Cellular and Molecular Mediators of Intestinal Fibrosis

Abstract

Intestinal fibrosis is a major complication of the inflammatory bowel diseases (IBD) and although inflammation is necessary for its development, it would appear that it plays a minor role in its progression as anti-inflammatory treatments in IBD do not prevent fibrosis once it has started. The processes that regulate fibrosis would thus appear to be distinct from those regulating inflammation and, therefore, a detailed understanding of these pathways is vital to the development of anti-fibrogenic strategies. There have been several recent reviews exploring what is known, and what remains unknown, about the development of intestinal fibrosis. This review is designed to add to this literature but with a focus on the cellular components that are involved in the development of fibrogenesis and the major molecular mediators that impact on these cells. The aim is to heighten the understanding of the factors involved in intestinal fibrogenesis so that detailed research can be encouraged in order to advance the processes that could lead to effective treatments.

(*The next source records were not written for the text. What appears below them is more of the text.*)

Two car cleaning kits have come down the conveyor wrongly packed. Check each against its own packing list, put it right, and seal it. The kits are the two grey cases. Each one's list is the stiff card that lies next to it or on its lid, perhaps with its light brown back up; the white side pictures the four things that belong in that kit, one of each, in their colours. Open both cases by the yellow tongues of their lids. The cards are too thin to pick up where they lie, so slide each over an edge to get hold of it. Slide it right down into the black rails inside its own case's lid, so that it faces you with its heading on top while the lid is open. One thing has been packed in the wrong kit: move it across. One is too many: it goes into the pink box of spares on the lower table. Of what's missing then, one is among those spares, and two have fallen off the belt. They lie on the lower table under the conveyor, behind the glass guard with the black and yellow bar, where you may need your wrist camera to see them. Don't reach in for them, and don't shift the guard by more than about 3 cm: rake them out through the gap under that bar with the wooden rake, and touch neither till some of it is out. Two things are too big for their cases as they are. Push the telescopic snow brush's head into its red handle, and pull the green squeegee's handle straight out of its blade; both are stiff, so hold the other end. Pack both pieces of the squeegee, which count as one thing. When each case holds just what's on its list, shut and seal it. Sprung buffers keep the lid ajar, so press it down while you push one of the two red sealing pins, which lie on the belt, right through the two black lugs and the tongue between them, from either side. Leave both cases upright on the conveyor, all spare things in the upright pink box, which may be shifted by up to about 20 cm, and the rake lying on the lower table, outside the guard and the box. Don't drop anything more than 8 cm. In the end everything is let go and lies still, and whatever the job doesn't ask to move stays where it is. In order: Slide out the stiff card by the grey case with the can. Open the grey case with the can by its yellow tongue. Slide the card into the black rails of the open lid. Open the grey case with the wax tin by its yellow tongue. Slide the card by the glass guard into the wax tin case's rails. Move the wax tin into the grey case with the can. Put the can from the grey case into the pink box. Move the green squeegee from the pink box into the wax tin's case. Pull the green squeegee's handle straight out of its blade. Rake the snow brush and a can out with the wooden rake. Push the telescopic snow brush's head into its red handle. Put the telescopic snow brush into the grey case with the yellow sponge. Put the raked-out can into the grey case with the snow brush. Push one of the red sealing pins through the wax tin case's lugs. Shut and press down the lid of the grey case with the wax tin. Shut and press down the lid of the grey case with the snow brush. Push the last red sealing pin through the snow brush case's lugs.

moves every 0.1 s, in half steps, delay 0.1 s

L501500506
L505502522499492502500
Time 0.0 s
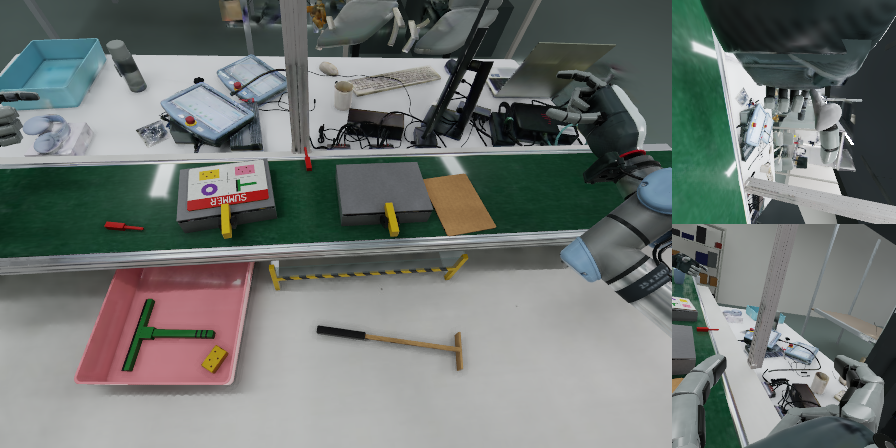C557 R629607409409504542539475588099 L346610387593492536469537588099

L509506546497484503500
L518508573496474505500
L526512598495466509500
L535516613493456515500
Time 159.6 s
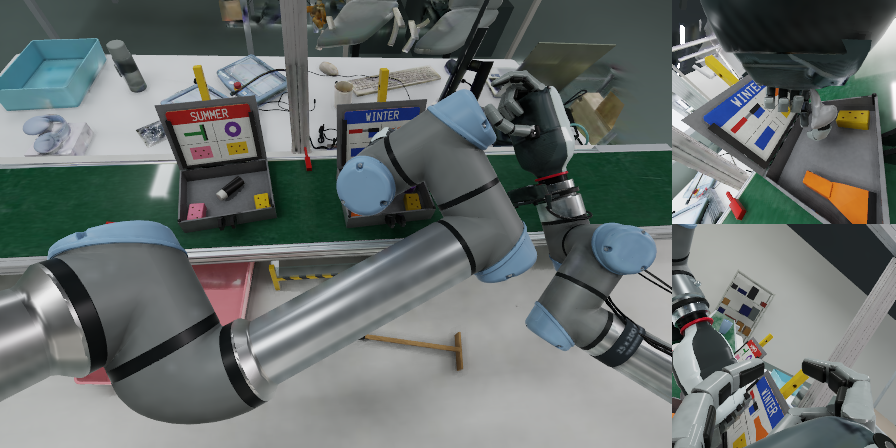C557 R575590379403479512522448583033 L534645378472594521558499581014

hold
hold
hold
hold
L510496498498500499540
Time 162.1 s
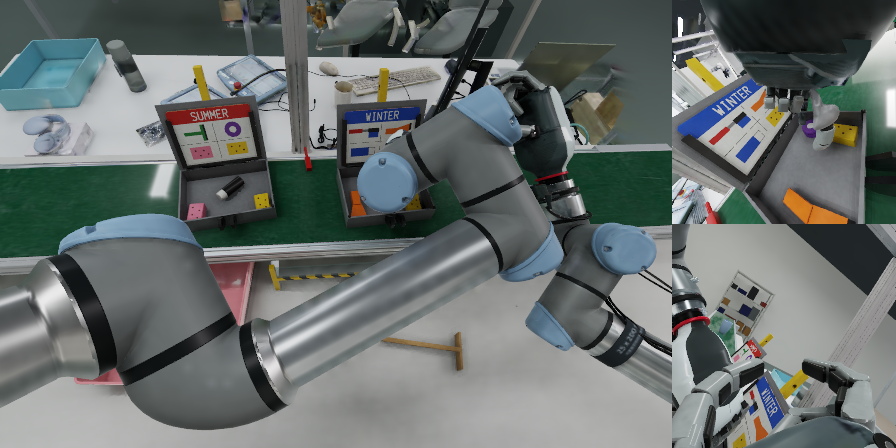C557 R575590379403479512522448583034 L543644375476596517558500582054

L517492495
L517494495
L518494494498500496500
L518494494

Keywords: chemokine; extracellular matrix; fibroblast; growth factor; inflammatory bowel disease; interleukin; intestinal fibrosis; myofibroblast.

Figure 1.

Process of tissue repair and fibrosis. Epithelial and endothelial damage promotes the release of chemotactic factors that promote the recruitment and activation of innate and adaptive inflammatory cells, as well as mesenchymal cell precursors. The activated myofibroblasts then secrete ECM proteins and promote an altered cytokine milieu that further supports the fibrotic process instead of normal healing.

Figure 2.

Intersection of immune response and fibrosis. Activated M1 pro-inflammatory macrophages activate myofibroblasts and fibrosis by both cytokine-dependent and independent mechanisms. M2a macrophages signal through STAT6 and produce crucial pro-fibrotic factors. M2c/reg (regulatory) phenotype macrophages are anti-fibrotic and inactivate myofibroblasts as well as inhibiting M1- and M2a-type macrophages. Th2-type T cells are potently fibrogenic as is the Th17-type immune response. By contrast, Th1-type immunity may have anti-fibrotic activity. Treg’s role in fibrogenesis is less clear, but may suppress Th17- and Th2-driven fibrosis.

Figure 3.

Progenitors of intestinal activated myofibroblasts. The activated mesenchymal cells are central to fibrogenesis. These cells are derived from resident mesenchymal fibroblasts and smooth muscle cells as well as from dedifferentiation of epithelial cells by epithelial–mesenchymal transition (EMT), and endothelial cells via epithelial/endothelial–mesenchymal transition, stellate cells, pericytes, and bone marrow stem cells.

Figure 4.

Promoting effects of multiple growth factors and cytokines on myofibroblasts. Numerous factors impact on fibrosis through their effect on the activated myofibroblast. The effect of numerous of these are demonstrated here with either their pro or anti-fibrogenic effect.

Figure 5.

Effects of the key pro-fibrogenic growth factors. The pro-fibrogenic effects that several key growth factors have on collagen, TIMP levels, cell proliferation, EMT, etc., are demonstrated.